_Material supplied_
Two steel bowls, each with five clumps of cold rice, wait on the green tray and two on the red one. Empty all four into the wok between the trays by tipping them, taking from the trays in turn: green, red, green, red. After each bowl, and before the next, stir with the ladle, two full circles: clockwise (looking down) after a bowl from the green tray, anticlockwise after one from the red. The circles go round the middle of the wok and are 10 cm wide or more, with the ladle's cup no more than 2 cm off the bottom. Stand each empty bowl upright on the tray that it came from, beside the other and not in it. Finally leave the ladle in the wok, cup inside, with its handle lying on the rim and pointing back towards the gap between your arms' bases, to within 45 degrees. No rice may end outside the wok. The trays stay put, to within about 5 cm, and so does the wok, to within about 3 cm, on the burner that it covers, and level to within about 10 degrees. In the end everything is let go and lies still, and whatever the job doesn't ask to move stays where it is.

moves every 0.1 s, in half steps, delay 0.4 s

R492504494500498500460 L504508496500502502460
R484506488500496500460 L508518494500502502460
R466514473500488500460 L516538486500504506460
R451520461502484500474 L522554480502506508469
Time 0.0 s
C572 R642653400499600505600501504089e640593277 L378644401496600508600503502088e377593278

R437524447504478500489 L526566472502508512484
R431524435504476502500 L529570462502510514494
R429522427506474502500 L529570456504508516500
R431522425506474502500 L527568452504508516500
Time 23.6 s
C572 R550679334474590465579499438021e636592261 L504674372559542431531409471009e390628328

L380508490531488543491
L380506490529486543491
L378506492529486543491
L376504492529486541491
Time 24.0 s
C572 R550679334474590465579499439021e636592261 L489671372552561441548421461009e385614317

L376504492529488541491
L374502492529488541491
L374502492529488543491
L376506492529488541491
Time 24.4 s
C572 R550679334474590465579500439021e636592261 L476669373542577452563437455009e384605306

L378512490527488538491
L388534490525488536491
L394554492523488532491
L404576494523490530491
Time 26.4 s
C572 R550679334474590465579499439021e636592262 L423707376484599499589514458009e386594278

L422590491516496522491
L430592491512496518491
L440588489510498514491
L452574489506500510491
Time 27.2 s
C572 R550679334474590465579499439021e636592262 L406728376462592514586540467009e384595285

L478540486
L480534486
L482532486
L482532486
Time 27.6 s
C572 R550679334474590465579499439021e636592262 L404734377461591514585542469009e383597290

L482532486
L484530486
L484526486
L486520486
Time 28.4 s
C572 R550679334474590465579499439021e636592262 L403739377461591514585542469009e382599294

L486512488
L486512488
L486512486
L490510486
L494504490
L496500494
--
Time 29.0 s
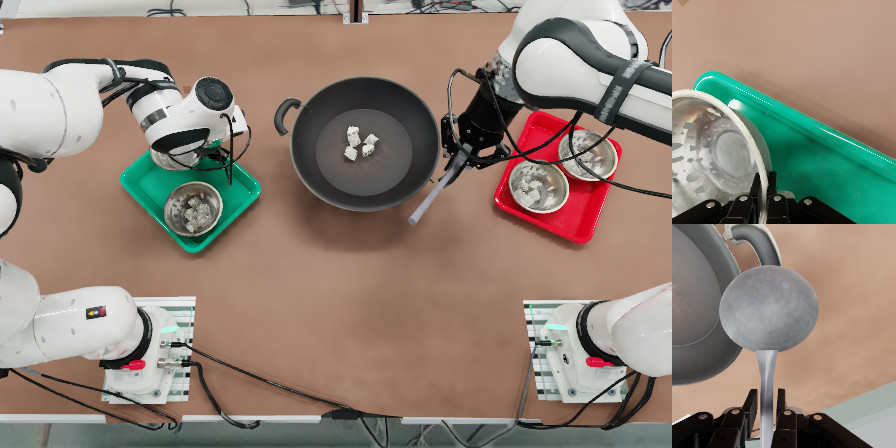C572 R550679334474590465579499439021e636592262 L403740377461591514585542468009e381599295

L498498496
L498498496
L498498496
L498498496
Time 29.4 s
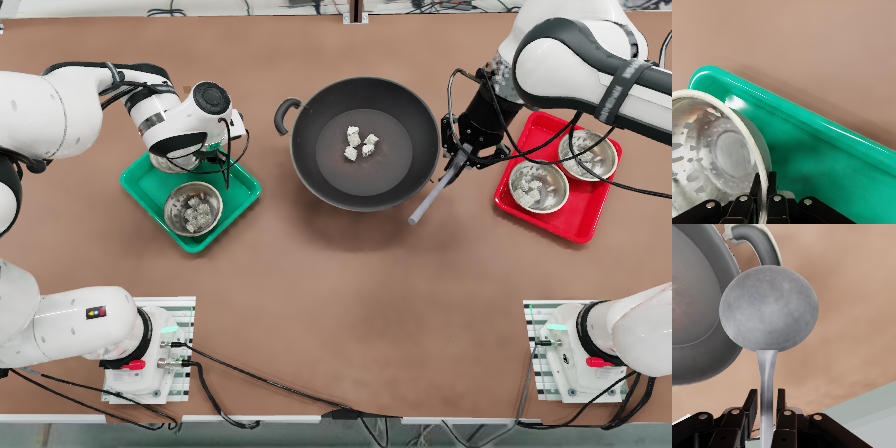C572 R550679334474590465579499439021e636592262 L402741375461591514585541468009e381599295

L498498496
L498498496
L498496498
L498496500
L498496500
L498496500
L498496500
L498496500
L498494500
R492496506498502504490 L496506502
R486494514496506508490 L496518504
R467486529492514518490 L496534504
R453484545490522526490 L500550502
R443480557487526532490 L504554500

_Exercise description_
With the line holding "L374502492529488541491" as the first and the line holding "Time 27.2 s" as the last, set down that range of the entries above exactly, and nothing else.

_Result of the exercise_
L374502492529488541491
L374502492529488543491
L376506492529488541491
Time 24.4 s
C572 R550679334474590465579500439021e636592261 L476669373542577452563437455009e384605306

L378512490527488538491
L388534490525488536491
L394554492523488532491
L404576494523490530491
Time 26.4 s
C572 R550679334474590465579499439021e636592262 L423707376484599499589514458009e386594278

L422590491516496522491
L430592491512496518491
L440588489510498514491
L452574489506500510491
Time 27.2 s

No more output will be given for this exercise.